Compensatory cell proliferation and growth in the rat heart after postnatal hypothyroidism.

作者信息

Moussavi R, Meisami E, Timiras P S

出版信息

Am J Physiol. 1985 Mar;248(3 Pt 1):E381-7. doi: 10.1152/ajpendo.1985.248.3.E381.

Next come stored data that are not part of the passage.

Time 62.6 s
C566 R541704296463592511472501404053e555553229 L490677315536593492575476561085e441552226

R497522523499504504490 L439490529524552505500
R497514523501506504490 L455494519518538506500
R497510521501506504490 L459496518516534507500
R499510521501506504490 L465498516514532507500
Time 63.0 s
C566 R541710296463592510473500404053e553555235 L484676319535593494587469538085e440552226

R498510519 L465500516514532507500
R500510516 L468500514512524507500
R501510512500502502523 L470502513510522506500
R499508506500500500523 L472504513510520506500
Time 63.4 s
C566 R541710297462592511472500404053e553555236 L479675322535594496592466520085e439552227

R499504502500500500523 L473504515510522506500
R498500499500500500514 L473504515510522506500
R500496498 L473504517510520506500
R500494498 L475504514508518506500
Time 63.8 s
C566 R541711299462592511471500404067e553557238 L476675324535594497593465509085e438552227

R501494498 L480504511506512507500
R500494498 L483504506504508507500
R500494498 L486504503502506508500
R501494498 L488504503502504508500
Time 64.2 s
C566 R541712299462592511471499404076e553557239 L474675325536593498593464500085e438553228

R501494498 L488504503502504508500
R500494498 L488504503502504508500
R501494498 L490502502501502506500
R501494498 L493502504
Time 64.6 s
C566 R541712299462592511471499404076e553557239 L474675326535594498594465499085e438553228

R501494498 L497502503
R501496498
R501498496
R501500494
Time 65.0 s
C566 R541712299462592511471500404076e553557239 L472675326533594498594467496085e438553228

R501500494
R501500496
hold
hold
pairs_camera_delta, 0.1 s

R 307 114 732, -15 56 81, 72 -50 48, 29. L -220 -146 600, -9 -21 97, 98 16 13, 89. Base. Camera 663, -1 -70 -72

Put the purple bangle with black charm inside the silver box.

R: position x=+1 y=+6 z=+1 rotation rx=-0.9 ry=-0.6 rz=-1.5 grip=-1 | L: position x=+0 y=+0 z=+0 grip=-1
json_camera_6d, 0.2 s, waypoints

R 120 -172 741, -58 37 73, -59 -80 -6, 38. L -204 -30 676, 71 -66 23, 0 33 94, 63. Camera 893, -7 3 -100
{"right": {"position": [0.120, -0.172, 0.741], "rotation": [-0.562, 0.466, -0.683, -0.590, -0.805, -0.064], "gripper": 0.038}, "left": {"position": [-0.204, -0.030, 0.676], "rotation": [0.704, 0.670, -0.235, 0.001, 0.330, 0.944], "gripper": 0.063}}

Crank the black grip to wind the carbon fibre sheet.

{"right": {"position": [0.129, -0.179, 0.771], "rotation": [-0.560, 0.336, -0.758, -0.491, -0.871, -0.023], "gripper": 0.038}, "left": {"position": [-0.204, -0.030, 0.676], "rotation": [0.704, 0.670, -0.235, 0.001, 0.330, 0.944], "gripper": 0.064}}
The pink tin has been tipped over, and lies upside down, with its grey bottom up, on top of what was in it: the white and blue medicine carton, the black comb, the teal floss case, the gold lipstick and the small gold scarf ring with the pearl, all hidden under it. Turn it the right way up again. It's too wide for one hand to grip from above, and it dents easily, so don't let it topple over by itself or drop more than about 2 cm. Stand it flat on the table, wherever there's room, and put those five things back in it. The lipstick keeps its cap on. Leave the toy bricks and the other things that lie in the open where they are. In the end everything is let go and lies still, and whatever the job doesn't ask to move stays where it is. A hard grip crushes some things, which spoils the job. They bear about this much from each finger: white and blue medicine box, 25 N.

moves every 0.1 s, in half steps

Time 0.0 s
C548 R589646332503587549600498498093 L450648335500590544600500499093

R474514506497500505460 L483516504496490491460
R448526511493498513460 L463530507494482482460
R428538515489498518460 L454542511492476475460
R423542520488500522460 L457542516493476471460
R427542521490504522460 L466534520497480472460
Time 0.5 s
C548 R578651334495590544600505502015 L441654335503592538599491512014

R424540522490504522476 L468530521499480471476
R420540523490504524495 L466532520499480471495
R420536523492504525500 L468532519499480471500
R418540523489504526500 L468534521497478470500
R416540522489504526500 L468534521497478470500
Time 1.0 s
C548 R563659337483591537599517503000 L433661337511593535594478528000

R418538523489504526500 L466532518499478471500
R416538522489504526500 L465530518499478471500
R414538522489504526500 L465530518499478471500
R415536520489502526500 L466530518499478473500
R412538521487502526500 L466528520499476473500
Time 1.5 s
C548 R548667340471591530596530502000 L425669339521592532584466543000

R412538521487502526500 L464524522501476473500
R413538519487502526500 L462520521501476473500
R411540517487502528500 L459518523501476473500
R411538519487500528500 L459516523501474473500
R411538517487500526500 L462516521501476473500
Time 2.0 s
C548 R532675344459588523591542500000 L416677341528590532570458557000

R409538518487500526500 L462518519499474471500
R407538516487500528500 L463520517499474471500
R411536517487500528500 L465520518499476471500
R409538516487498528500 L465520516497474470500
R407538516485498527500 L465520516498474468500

DOI:10.1152/ajpendo.1985.248.3.E381
PMID:2579576
Abstract

Measurement of total DNA, RNA, and protein as well as weight of the heart in male rats at 10, 25, 50, and 90 postnatal days revealed that hypothyroidism, as induced by administration from birth of the goitrogen propylthiouracil (PTU), results in highly significant reductions in cardiac cell proliferation and cell growth. These inhibitory effects on hyperplastic and hypertrophic growths were less drastic during the suckling period than during the postweaning period. In the latter period, heart growth of the hypothyroid animals was found to remain at a standstill with regard to all the parameters measured. When, after 25 days of hypothyroidism, PTU treatment was discontinued, the retarded heart showed marked signs of rehabilitation and compensatory development. Indeed, by day 90, total DNA content had essentially compensated for its deficit but total RNA, protein content, and weight, though showing marked compensatory surges (from 80-90% deficit to 20-30%), were not yet fully compensated. The results clearly indicate that the growing heart has a marked ability to be rehabilitated from severe hypothyroid retardation, showing within 2 mo full compensation of cell number and nearly complete compensation of cell growth. It is suggested that rehabilitation of the heart is brought about by physiological restoration not only of the thyroid hormones but also of growth hormone and possibly other thyroid-dependent growth factors.

摘要

对出生后10天、25天、50天和90天的雄性大鼠的心脏总DNA、RNA和蛋白质以及心脏重量进行测量,结果显示,自出生起给予甲状腺肿原丙硫氧嘧啶(PTU)所诱发的甲状腺功能减退症,会导致心脏细胞增殖和细胞生长显著减少。与断奶后期相比,哺乳期对增生性和肥大性生长的这些抑制作用不那么剧烈。在断奶后期,发现甲状腺功能减退动物的心脏生长在所有测量参数方面都停滞不前。甲状腺功能减退25天后停止PTU治疗时,发育迟缓的心脏显示出明显的恢复和代偿性发育迹象。事实上,到90天时,总DNA含量基本弥补了其不足,但总RNA、蛋白质含量和重量虽然显示出明显的代偿性激增(从80 - 90%的不足到20 - 30%),但尚未完全得到补偿。结果清楚地表明,正在生长的心脏具有从严重甲状腺功能减退性发育迟缓中恢复的显著能力,在2个月内显示出细胞数量的完全补偿和细胞生长的几乎完全补偿。有人提出,心脏的恢复不仅是通过甲状腺激素的生理恢复,而且还通过生长激素以及可能其他甲状腺依赖性生长因子的生理恢复来实现的。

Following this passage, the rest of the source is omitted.